The Java interface mode is mandatory mode implemented after the first statement, for example, you want to tell everyone you speak English, and will be speaking and writing, you only have the English skills.
interface IEnglishSpeaker {
ListenEnglish()
ReadEnglish()
SpeakEnglish()
WriteEnglish()
}Different Golang, you will not need to declare your English speaking and writing as long as you can, and you will be English. That is achieved determines the concept: If a person in the school (there School, Grade, Class of these properties), but also to learn (there Study () method), then that person is a student.
Duck Type more in line with human cognitive processes of the real world: We always know by different individuals to summarize and abstract concepts and definitions. That's basically the preliminary work in software development, modeling abstraction.
In comparison, Java approach is to define the relationship (interfaces), and then to realize, this is more like from the perspective of God's plan to produce defined concepts, then creation.
Because the loose coupling between the interface and the object, Golang such a manner as to determine a type assertion is not a type interfaces:
value, B: = interface (Type). , The default value Example Type; b. A bool type, It shows that the assertion holds.
interface judgment
// 接上面的例子
v1, b := interface{}(s).(Car)
fmt.Println(v1, b)
v2, b := interface{}(s).(Being)
fmt.Println(v2, b)
v3, b := interface{}(s).(Human)
fmt.Println(v3, b)
v4, b := interface{}(s).(Student)
fmt.Println(v4, b)
v5, b := interface{}(s).(IDrink)
fmt.Println(v5, b)
v6, b := interface{}(s).(IEat)
fmt.Println(v6, b)
v7, b := interface{}(s).(IMove)
fmt.Println(v7, b)
v8, b := interface{}(s).(int)
fmt.Println(v8, b)The above code, using empty interface to interface {} s were cast as a struct s, not the interface, the type and number of the left side in claim assertion expression must interface.
{ 0} false
{false} false
{{false} 0} false
{{{true} Jason 12} 1 English} true
{{{true} Jason 12} 1 English} true
{{{true} Jason 12} 1 English} true
<nil> false
falseCommon usage-based interface similar paradigm
s1 := Student{Grade: 1, Major: "English", Human: Human{Name: "Jason", Age: 12, Being: Being{IsLive: true}}}
s2 := Student{Grade: 1, Major: "English", Human: Human{Name: "Tom", Age: 13, Being: Being{IsLive: true}}}
s3 := Student{Grade: 1, Major: "English", Human: Human{Name: "Mike", Age: 14, Being: Being{IsLive: true}}}
t1 := Teacher{Grade: 1, Major: "English", Salary: 2000, Human: Human{Name: "Michael", Age: 34, Being: Being{IsLive: true}}}
t2 := Teacher{Grade: 1, Major: "English", Salary: 3000, Human: Human{Name: "Tony", Age: 31, Being: Being{IsLive: true}}}
t3 := Teacher{Grade: 1, Major: "English", Salary: 4000, Human: Human{Name: "Ivy", Age: 40, Being: Being{IsLive: true}}}
drinkers := []IDrink{s1, s2, s3, t1, t2, t3}
for _, v := range drinkers {
switch t := v.(type) {
case Student:
fmt.Println(t.Name, "is a Student, he/she needs more homework.")
case Teacher:
fmt.Println(t.Name, "is a Teacher, he/she needs more jobs.")
default:
fmt.Println("Invalid Human being:", t)
}
}output:
Jason is a Student, he/she needs more homework.

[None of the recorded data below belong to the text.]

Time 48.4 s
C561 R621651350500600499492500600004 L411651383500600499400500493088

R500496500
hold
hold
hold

Tom is a Student, he/she needs more homework.
Mike is a Student, he/she needs more homework.
Michael is a Teacher, he/she needs more jobs.

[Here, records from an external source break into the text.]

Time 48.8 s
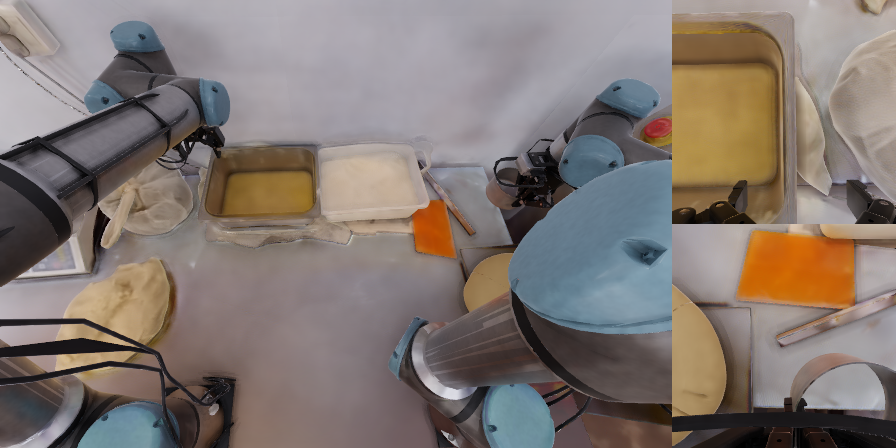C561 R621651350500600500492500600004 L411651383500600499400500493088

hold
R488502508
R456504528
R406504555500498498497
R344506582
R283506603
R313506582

Tony is a Teacher, he/she needs more jobs.
Ivy is a Teacher, he/she needs more jobs.why no longer oop in go ?
James Gosling :
I once attended a Java user group meeting where James Gosling (Java’s inventor) was the featured speaker.

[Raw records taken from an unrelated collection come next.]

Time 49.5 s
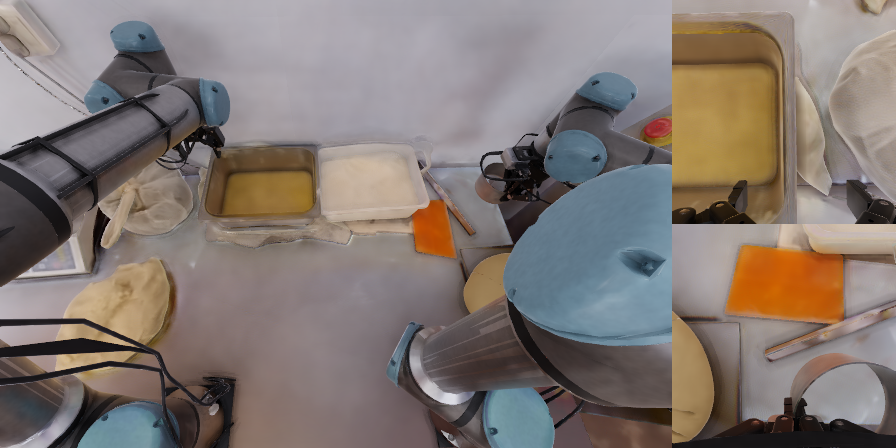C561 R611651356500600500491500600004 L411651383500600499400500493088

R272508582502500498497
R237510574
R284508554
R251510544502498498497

During the memorable Q&A session, someone asked him: “If you could do Java over again, what would you change?”
“I’d leave out classes,” he replied. After the laughter died down, he explained that the real problem wasn’t classes per se, but rather implementation inheritance (the extends relationship). Interface inheritance (the implements relationship) is preferable. You should avoid implementation inheritance whenever possible.